愛より青し
龍平は3つ上の会社の先輩で、アマネの仲の良い同期の子の指導担当だった。

ときどき、アマネと龍平と同期の子で飲んで帰り、帰宅方向が同じだったからというお定まりのパターンでお付き合いが始まったのが15年前…。

15年、そう、気づいたらもう15年もたっていた。なんて意外に早いものなんだろう。

龍平が他の人と結婚をしていた5年間を除いても、10年も一緒にいたのかと、今更ながらに思う。

あたしの27歳の誕生日、「大事な話がある」って期待させておきながら、龍平の口から出た言葉は「子供ができた」だった。

「は?」

それは男のセリフではないでしょう、と突っ込もうとした瞬間に理解した。

なるほど。そういうこと…。

「アマネごめん」の一言だけで、納得なんてさせてもくれないまま龍平は結婚をして、そして5年後に戻ってきた。

まるで、あたしは待っているに違いないって感じの涼しい顔で。

待っていたつもりはないけど、結構傷ついていたから、よくある「臆病」って言葉に逃げ込んで、気づいたらあたしも30を超えていた。

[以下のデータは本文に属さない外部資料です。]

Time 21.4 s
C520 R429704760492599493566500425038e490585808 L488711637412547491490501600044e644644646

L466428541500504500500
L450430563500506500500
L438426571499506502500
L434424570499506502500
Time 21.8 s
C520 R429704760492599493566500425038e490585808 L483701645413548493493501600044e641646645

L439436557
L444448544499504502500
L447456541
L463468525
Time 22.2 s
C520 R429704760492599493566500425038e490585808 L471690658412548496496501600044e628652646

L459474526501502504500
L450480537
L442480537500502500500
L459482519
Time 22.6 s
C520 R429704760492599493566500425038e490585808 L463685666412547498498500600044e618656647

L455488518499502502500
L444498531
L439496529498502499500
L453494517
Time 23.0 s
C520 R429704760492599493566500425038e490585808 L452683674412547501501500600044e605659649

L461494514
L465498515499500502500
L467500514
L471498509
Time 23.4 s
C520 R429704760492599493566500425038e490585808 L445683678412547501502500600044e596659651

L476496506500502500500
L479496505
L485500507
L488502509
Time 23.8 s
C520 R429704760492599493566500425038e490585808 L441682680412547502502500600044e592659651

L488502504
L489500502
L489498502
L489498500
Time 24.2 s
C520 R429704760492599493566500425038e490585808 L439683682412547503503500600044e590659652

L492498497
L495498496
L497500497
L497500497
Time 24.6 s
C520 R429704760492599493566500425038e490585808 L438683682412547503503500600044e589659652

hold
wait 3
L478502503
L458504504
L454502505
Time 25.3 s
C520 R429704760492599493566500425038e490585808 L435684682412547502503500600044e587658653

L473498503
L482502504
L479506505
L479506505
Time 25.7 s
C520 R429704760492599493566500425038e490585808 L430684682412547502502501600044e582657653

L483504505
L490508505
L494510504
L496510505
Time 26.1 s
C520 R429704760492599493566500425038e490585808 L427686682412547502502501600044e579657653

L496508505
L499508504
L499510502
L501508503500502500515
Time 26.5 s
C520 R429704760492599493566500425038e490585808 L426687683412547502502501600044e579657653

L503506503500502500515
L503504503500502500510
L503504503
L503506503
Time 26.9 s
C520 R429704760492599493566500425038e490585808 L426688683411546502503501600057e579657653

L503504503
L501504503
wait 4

子供の養育費でお金が飛んでいく龍平くんがよく言ってた。

「俺はきっと地獄に堕ちるな。子供には本当に申し訳ないと思っているんだ」

子供のことになるとけっこうまともな言葉を話しだすくせに、続きはこうなる…。

「だけど、蜘蛛の糸が降りてくるに違いないって思わない? 俺はアマネを踏みつぶしたりしなかったもんね」

あたしは蜘蛛なのか……?

そんな風にして、出戻りの35男と臆病な32女は「結婚」ておおげさな舞台に登ることを回避し続けて、また無意味な5年間を費やしてしまった。

5年…。あいつにはどうやら5年という数字が魔の年月みたい。

最近ようやく『結婚』という大舞台からワイワイうるさい観客が減り、「いい人いないの?」とか「お母さんに早く孫を見せてあげなさい」とかいう声援も聞かなくなって、母の男友達レベルチェックも大甘になったというのに。

ようやく龍平くんでさえも、旦那様候補として母の口から名前が出るようになったというのに。

ようやく「結婚なんて10年20年30年先まで、ほぼ毎日お互いの安否確認をし合う関係にすぎないよね。軽く考えてみよっか」って龍平が言い出していたのに。